Yesterday we went to Hannah’s school for the annual education week open day. Each student had to dress up in a costume from another country, then they had to stand up in front of everyone and say something about their country. Hannah wore a Chinese outfit that my sister had sent her (the blonde hair didn’t look terribly authentic). She also participated in a ‘cultural dance’, and then sang “walking on sunshine” with the whole school.
This might not seem like a big deal, but for Hannah it is. She finds people who she doesn’t know looking at her, incredibly stressful. She gets so stressed in new public situations, that she cannot talk. Often a stranger will talk to her to be friendly, and this makes it worse. She isn’t trying to to be rude, she just genuinely cannot make herself talk.
As her parent, I find this a struggle. Both Country Boy and I are introverted (CB more than me), so we understand where she is coming from, but at the same time we cannot protect her all her life. At some point she is going to have to talk to people she doesn’t know when we are not around. Although I know she is not trying to be rude, it is embarrassing when your child doesn’t respond to questions in public, and when she tries to hide behind you.

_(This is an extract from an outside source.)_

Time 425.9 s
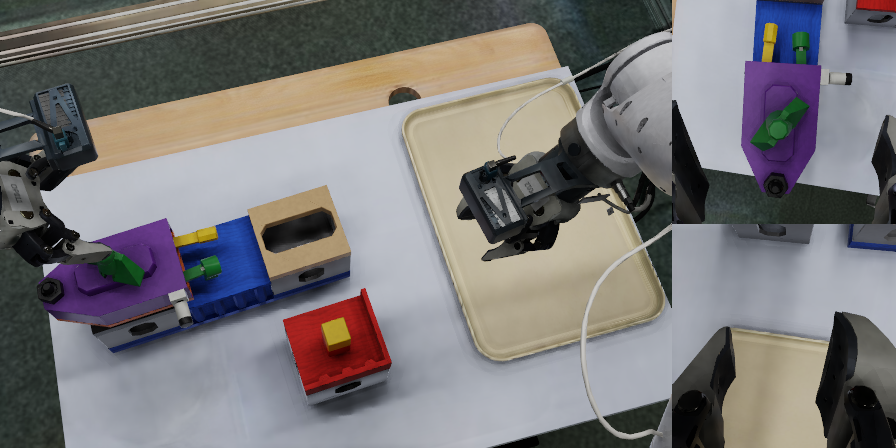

We are trying to give Hannah skills to cope with these situations. We encourage her to look at peoples forehead if she can’t meet their eyes, and to smile and wave a hand if she can’t actually speak. We try to talk about what we expect in terms of behaviour before we arrive, so that she is keyed up to know that she has to acknowledge people who talk to her. We try to remind her of people that she knows so that she will feel more relaxed.
We also try to avoid labelling her as ‘shy’. We say she finds meeting new people hard, or that she doesn’t like it when people look at her. I don’t want her to label herself as shy and give herself an excuse for not trying at all.

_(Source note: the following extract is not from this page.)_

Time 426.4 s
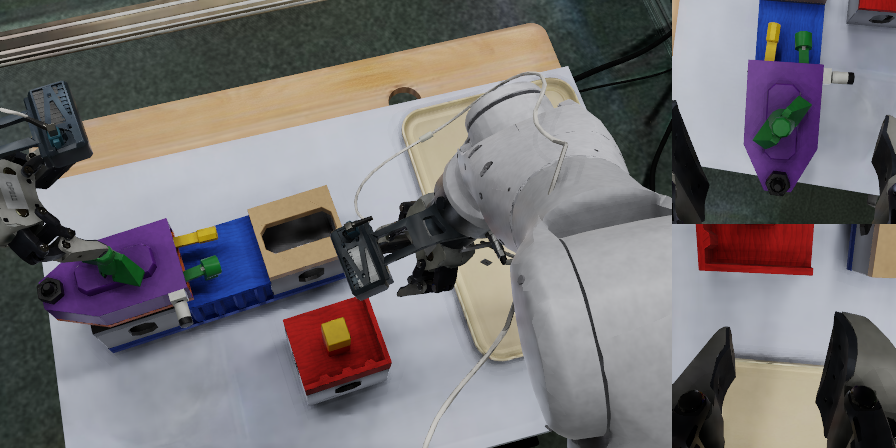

The funny thing is that amongst our family and close friends, Hannah is loud and talkative. Despite not liking people looking her, she is happy for me to take photos of her and put them on here.
Yesterday, I was so proud that she got up and spoke, and danced and sang, because she finds it so hard, and yet she did it anyway!

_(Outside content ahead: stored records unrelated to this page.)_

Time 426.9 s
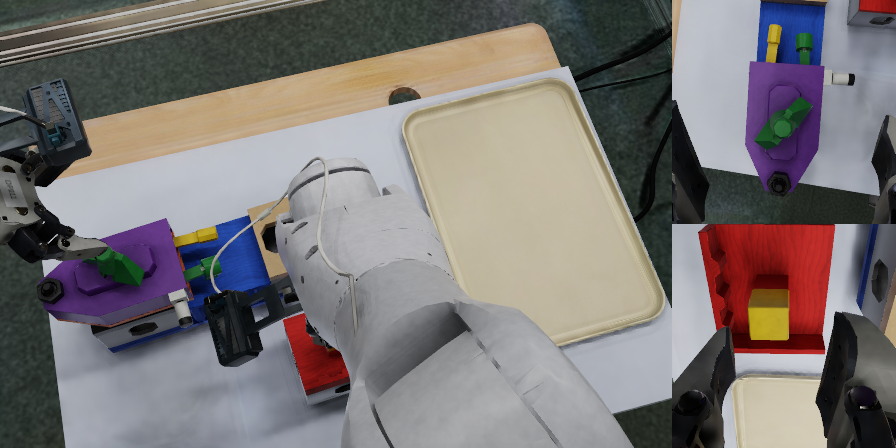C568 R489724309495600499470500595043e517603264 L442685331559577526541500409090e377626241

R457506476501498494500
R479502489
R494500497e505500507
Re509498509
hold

Hi, I've been enjoying your blog and wanted to leave a comment. I grew up in the country and reading your lovely blog brings back lots of good childhood memories!
I understand what you are talking about in relation to Hannah. I was often this way as a child too, and unfortunately I was labelled as shy. This was a label that stuck with me until I was an adult and discovered a book called "The Highly Sensitive Person" by Elaine Aron. By reading this book, I learned all about sensitivity which is actually a wonderful personality trait that is definitely not shyness. It is associated with deep thinking and processing, and sometimes even with giftedness. It also means taking longer to adapt to new people and situations as there is so much stimuli to process!
If you wanted to take a look at Elaine's web site, here is a link. She also has a questionnaire about sensitivity, and a book called "The Highly Sensitive Child".
http://www.hsperson.com/
Anyway, see what you think. It was such a relief to me to discover this when I did. I had never felt shy despite being labelled as such, and sensitivity makes so much sense when you learn about it. All the best, Kim.
Hi Kim! Thanks for reading along! Thank you too, for the recommendation. I will definitely look that book up!
Well done to Hannah for joining in. My niece was so painfully shy that she could hardly even speak to aunts and uncles, to the point that everyone began to think she was just rude. Then she went to uni, blossomed and came back self assured and a joy to be with.